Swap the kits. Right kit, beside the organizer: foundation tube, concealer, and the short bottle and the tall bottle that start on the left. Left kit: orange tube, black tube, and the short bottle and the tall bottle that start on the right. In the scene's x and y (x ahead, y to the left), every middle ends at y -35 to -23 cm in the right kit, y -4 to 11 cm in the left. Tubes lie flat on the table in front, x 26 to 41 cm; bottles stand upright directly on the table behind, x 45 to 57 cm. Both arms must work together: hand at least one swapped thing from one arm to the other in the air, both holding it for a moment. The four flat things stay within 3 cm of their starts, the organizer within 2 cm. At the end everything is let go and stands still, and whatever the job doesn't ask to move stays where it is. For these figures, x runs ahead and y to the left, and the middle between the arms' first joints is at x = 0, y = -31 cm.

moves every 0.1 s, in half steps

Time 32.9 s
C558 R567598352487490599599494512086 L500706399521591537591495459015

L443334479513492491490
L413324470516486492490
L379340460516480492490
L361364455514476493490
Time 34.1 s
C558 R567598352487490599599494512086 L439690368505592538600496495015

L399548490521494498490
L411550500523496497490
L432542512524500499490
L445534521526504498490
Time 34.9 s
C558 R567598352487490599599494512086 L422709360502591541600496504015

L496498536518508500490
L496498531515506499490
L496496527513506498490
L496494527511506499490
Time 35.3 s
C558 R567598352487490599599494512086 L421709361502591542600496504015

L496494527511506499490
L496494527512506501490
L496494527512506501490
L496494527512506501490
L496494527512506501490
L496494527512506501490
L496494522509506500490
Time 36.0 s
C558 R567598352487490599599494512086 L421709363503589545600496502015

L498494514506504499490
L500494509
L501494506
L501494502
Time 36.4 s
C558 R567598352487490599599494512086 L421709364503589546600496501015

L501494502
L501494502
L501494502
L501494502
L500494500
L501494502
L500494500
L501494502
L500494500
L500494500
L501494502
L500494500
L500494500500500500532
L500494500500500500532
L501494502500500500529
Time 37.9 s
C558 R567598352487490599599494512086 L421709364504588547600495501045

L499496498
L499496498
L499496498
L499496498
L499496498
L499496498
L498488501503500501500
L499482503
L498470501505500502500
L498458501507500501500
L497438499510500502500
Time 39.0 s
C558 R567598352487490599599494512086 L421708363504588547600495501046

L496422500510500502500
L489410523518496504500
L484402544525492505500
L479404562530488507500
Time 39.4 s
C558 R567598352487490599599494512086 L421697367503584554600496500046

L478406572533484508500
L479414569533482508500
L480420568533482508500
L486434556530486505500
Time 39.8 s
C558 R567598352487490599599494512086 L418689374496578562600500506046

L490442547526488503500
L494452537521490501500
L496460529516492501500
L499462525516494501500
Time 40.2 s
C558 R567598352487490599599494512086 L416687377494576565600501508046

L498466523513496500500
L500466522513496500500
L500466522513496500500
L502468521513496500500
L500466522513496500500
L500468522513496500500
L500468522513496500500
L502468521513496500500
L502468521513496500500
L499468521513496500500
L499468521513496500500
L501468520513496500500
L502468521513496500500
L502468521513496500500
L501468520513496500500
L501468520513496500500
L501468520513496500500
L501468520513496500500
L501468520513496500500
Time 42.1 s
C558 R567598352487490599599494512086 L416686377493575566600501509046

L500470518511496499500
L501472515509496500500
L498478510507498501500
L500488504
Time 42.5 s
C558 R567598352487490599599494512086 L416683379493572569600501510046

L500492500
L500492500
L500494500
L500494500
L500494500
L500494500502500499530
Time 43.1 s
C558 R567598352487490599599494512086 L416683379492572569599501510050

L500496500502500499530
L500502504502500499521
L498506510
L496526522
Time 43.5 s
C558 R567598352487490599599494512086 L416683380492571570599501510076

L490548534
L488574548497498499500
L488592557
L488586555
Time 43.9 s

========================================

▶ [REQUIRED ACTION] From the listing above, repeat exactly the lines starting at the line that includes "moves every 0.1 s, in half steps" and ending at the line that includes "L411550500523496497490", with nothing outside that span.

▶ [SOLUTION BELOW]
moves every 0.1 s, in half steps

Time 32.9 s
C558 R567598352487490599599494512086 L500706399521591537591495459015

L443334479513492491490
L413324470516486492490
L379340460516480492490
L361364455514476493490
Time 34.1 s
C558 R567598352487490599599494512086 L439690368505592538600496495015

L399548490521494498490
L411550500523496497490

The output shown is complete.